Some of the business outsourcing contracts involve third party service providers based in another country, which is known as offshore contracting, and when it entails a service provider in a neighboring country it becomes nearshore outsourcing.

The information technology sector has close relations with business process outsourcing (BPO) and for that reason the connection is capped with the title – information technology service or ITES, other sub-segments of BPO relate to knowledge process outsourcing whose names are indicative of the nature of relations existing between them, and the foregoing practice.

Countries such as India enjoy a lion’s share of the industry in general, and in particular offshore business process outsourcing accounts for up to US$10,9 billion, $30 billion of which is derived from information technology services.
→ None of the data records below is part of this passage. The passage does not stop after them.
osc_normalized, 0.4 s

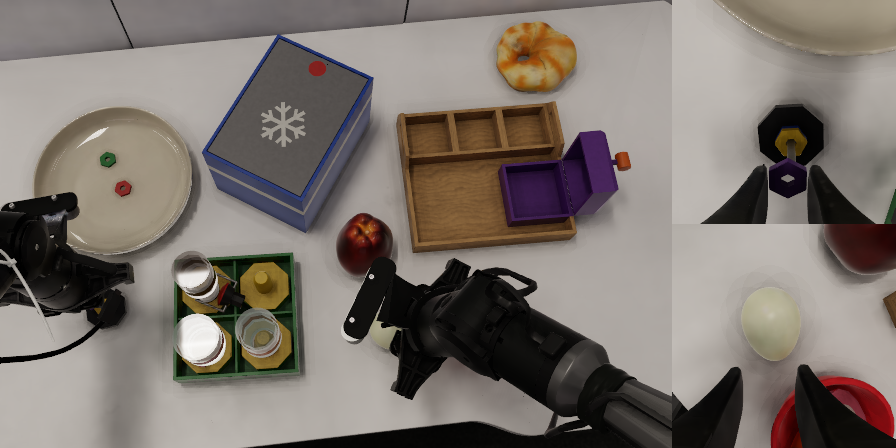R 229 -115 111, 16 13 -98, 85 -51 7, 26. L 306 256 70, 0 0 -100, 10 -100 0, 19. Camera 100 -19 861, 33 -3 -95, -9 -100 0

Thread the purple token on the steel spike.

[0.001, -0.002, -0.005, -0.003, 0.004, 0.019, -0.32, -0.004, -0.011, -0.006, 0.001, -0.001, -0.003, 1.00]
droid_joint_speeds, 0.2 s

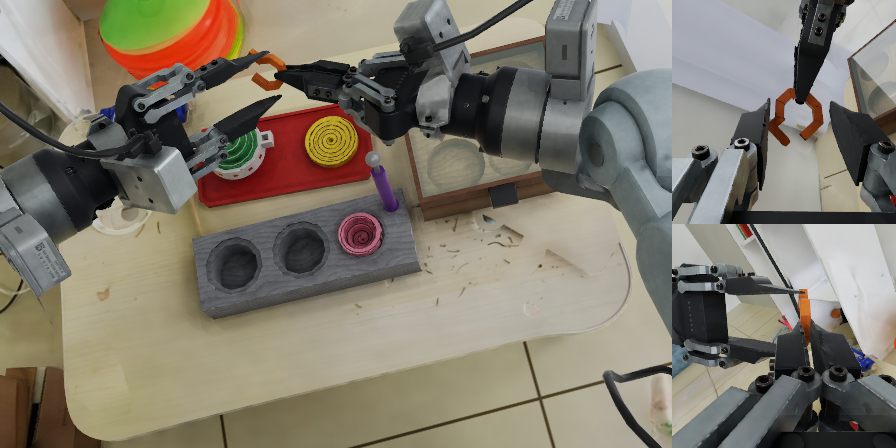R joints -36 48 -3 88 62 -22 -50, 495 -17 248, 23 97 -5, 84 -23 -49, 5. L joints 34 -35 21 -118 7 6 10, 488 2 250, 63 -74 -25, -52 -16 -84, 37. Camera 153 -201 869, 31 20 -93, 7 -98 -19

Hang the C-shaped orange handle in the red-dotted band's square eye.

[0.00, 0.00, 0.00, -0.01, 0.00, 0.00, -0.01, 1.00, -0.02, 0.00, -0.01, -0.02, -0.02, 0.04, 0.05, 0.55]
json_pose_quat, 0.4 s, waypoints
Other nations are also breathing heavily on India’s neck as they grapple for a piece of the fattening action, with locations such as South Africa, Egypt, Phillipines and Eastern Europe partaking in the frenzy.

The most notable BPO players in the territory of India being WNS Global services, IBM, TCS BPO, Daksh and Transworks Information Services, they are chewing large chunks of the BPO steak that is reportedly worth around $154 billion globally.

Business process outsourcing vendors usually dispense their services on a fee for service basis which greatly enhances their operational flexibility while boosting variable costs, in turn these companies manage their human resources better by switching focus to either customer intimacy, product leadership or operational excellence.

The global revenue value of BPO accrues to many sectors participating in it and according to McKinsey 35-40% goes to retail banking, 25-35% towards the insurance sector, 20-25% finance, accounting and human resource, while 10-12% is gobbled by the travel/hospitality sectors, 8-10% telecoms and others. In all these sectors flexibility remains one of the major advantages of engaging into BPO activities as it reduces response times in case of major environmental changes.